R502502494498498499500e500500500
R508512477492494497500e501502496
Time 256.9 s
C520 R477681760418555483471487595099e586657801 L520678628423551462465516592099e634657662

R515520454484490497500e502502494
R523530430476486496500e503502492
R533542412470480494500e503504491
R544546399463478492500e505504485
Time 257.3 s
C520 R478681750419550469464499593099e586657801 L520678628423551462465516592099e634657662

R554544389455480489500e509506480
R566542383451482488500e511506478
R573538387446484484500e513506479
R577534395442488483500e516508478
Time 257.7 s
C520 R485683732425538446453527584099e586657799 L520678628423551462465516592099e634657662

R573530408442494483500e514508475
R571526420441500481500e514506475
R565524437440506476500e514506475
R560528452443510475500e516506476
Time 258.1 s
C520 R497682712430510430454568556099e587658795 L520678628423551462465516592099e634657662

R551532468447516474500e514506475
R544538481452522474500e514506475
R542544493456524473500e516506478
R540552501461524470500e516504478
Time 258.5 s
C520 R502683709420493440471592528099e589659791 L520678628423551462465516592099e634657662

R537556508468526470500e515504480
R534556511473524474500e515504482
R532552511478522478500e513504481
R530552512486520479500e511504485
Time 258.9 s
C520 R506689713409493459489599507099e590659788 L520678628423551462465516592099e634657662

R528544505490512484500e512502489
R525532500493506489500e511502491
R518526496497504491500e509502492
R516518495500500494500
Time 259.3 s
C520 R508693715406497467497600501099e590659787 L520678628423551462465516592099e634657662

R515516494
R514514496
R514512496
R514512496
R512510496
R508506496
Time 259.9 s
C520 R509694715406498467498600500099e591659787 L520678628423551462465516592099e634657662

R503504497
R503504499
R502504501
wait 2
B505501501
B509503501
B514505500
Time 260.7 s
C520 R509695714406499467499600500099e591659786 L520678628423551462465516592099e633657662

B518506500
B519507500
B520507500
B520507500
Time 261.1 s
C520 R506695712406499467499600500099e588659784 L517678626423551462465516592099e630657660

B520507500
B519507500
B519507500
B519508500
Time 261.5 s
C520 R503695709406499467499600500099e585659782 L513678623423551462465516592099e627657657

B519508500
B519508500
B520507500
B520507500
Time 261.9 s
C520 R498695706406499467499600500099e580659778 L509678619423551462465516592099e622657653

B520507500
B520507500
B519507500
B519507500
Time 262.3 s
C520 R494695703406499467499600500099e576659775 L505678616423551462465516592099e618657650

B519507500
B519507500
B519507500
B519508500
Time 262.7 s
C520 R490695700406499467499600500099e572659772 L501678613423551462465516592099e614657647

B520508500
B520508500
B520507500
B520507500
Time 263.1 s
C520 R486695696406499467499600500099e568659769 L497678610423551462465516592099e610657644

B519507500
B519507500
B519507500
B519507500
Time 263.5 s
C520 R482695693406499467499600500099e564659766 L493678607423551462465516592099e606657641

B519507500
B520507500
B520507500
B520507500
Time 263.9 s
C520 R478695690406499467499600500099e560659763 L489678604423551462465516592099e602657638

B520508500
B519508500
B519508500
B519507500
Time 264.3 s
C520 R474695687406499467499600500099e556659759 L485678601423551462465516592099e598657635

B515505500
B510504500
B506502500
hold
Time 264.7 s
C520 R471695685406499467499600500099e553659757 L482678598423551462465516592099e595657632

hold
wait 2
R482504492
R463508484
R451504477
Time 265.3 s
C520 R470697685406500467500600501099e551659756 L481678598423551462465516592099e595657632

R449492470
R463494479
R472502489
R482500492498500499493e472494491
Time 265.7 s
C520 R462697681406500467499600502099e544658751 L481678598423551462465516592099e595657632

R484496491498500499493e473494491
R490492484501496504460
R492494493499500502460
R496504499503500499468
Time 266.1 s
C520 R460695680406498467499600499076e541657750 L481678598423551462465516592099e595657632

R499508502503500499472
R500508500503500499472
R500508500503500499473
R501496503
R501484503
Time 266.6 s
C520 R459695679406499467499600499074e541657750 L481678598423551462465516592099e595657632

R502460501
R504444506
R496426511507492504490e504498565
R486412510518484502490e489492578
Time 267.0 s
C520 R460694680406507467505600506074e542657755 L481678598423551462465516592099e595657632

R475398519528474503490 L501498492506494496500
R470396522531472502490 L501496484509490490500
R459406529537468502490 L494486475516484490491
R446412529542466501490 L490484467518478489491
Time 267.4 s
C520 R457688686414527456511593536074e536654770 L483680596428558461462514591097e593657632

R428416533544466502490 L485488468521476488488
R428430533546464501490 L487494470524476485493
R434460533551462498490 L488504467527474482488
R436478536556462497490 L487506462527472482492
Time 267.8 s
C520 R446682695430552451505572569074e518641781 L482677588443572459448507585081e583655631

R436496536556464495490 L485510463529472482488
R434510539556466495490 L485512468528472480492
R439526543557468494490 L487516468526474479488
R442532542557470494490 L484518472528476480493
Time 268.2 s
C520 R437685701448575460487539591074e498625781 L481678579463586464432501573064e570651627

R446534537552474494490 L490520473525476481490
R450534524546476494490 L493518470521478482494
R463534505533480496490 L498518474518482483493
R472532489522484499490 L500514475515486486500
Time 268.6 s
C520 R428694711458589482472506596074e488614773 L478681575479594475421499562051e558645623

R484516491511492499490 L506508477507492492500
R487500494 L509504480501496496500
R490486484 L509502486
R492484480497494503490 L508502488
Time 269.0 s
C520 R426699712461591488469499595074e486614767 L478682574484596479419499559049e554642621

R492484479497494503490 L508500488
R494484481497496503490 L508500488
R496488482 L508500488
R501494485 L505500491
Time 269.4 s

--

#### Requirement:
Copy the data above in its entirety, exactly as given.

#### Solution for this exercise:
R502502494498498499500e500500500
R508512477492494497500e501502496
Time 256.9 s
C520 R477681760418555483471487595099e586657801 L520678628423551462465516592099e634657662

R515520454484490497500e502502494
R523530430476486496500e503502492
R533542412470480494500e503504491
R544546399463478492500e505504485
Time 257.3 s
C520 R478681750419550469464499593099e586657801 L520678628423551462465516592099e634657662

R554544389455480489500e509506480
R566542383451482488500e511506478
R573538387446484484500e513506479
R577534395442488483500e516508478
Time 257.7 s
C520 R485683732425538446453527584099e586657799 L520678628423551462465516592099e634657662

R573530408442494483500e514508475
R571526420441500481500e514506475
R565524437440506476500e514506475
R560528452443510475500e516506476
Time 258.1 s
C520 R497682712430510430454568556099e587658795 L520678628423551462465516592099e634657662

R551532468447516474500e514506475
R544538481452522474500e514506475
R542544493456524473500e516506478
R540552501461524470500e516504478
Time 258.5 s
C520 R502683709420493440471592528099e589659791 L520678628423551462465516592099e634657662

R537556508468526470500e515504480
R534556511473524474500e515504482
R532552511478522478500e513504481
R530552512486520479500e511504485
Time 258.9 s
C520 R506689713409493459489599507099e590659788 L520678628423551462465516592099e634657662

R528544505490512484500e512502489
R525532500493506489500e511502491
R518526496497504491500e509502492
R516518495500500494500
Time 259.3 s
C520 R508693715406497467497600501099e590659787 L520678628423551462465516592099e634657662

R515516494
R514514496
R514512496
R514512496
R512510496
R508506496
Time 259.9 s
C520 R509694715406498467498600500099e591659787 L520678628423551462465516592099e634657662

R503504497
R503504499
R502504501
wait 2
B505501501
B509503501
B514505500
Time 260.7 s
C520 R509695714406499467499600500099e591659786 L520678628423551462465516592099e633657662

B518506500
B519507500
B520507500
B520507500
Time 261.1 s
C520 R506695712406499467499600500099e588659784 L517678626423551462465516592099e630657660

B520507500
B519507500
B519507500
B519508500
Time 261.5 s
C520 R503695709406499467499600500099e585659782 L513678623423551462465516592099e627657657

B519508500
B519508500
B520507500
B520507500
Time 261.9 s
C520 R498695706406499467499600500099e580659778 L509678619423551462465516592099e622657653

B520507500
B520507500
B519507500
B519507500
Time 262.3 s
C520 R494695703406499467499600500099e576659775 L505678616423551462465516592099e618657650

B519507500
B519507500
B519507500
B519508500
Time 262.7 s
C520 R490695700406499467499600500099e572659772 L501678613423551462465516592099e614657647

B520508500
B520508500
B520507500
B520507500
Time 263.1 s
C520 R486695696406499467499600500099e568659769 L497678610423551462465516592099e610657644

B519507500
B519507500
B519507500
B519507500
Time 263.5 s
C520 R482695693406499467499600500099e564659766 L493678607423551462465516592099e606657641

B519507500
B520507500
B520507500
B520507500
Time 263.9 s
C520 R478695690406499467499600500099e560659763 L489678604423551462465516592099e602657638

B520508500
B519508500
B519508500
B519507500
Time 264.3 s
C520 R474695687406499467499600500099e556659759 L485678601423551462465516592099e598657635

B515505500
B510504500
B506502500
hold
Time 264.7 s
C520 R471695685406499467499600500099e553659757 L482678598423551462465516592099e595657632

hold
wait 2
R482504492
R463508484
R451504477
Time 265.3 s
C520 R470697685406500467500600501099e551659756 L481678598423551462465516592099e595657632

R449492470
R463494479
R472502489
R482500492498500499493e472494491
Time 265.7 s
C520 R462697681406500467499600502099e544658751 L481678598423551462465516592099e595657632

R484496491498500499493e473494491
R490492484501496504460
R492494493499500502460
R496504499503500499468
Time 266.1 s
C520 R460695680406498467499600499076e541657750 L481678598423551462465516592099e595657632

R499508502503500499472
R500508500503500499472
R500508500503500499473
R501496503
R501484503
Time 266.6 s
C520 R459695679406499467499600499074e541657750 L481678598423551462465516592099e595657632

R502460501
R504444506
R496426511507492504490e504498565
R486412510518484502490e489492578
Time 267.0 s
C520 R460694680406507467505600506074e542657755 L481678598423551462465516592099e595657632

R475398519528474503490 L501498492506494496500
R470396522531472502490 L501496484509490490500
R459406529537468502490 L494486475516484490491
R446412529542466501490 L490484467518478489491
Time 267.4 s
C520 R457688686414527456511593536074e536654770 L483680596428558461462514591097e593657632

R428416533544466502490 L485488468521476488488
R428430533546464501490 L487494470524476485493
R434460533551462498490 L488504467527474482488
R436478536556462497490 L487506462527472482492
Time 267.8 s
C520 R446682695430552451505572569074e518641781 L482677588443572459448507585081e583655631

R436496536556464495490 L485510463529472482488
R434510539556466495490 L485512468528472480492
R439526543557468494490 L487516468526474479488
R442532542557470494490 L484518472528476480493
Time 268.2 s
C520 R437685701448575460487539591074e498625781 L481678579463586464432501573064e570651627

R446534537552474494490 L490520473525476481490
R450534524546476494490 L493518470521478482494
R463534505533480496490 L498518474518482483493
R472532489522484499490 L500514475515486486500
Time 268.6 s
C520 R428694711458589482472506596074e488614773 L478681575479594475421499562051e558645623

R484516491511492499490 L506508477507492492500
R487500494 L509504480501496496500
R490486484 L509502486
R492484480497494503490 L508502488
Time 269.0 s
C520 R426699712461591488469499595074e486614767 L478682574484596479419499559049e554642621

R492484479497494503490 L508500488
R494484481497496503490 L508500488
R496488482 L508500488
R501494485 L505500491
Time 269.4 s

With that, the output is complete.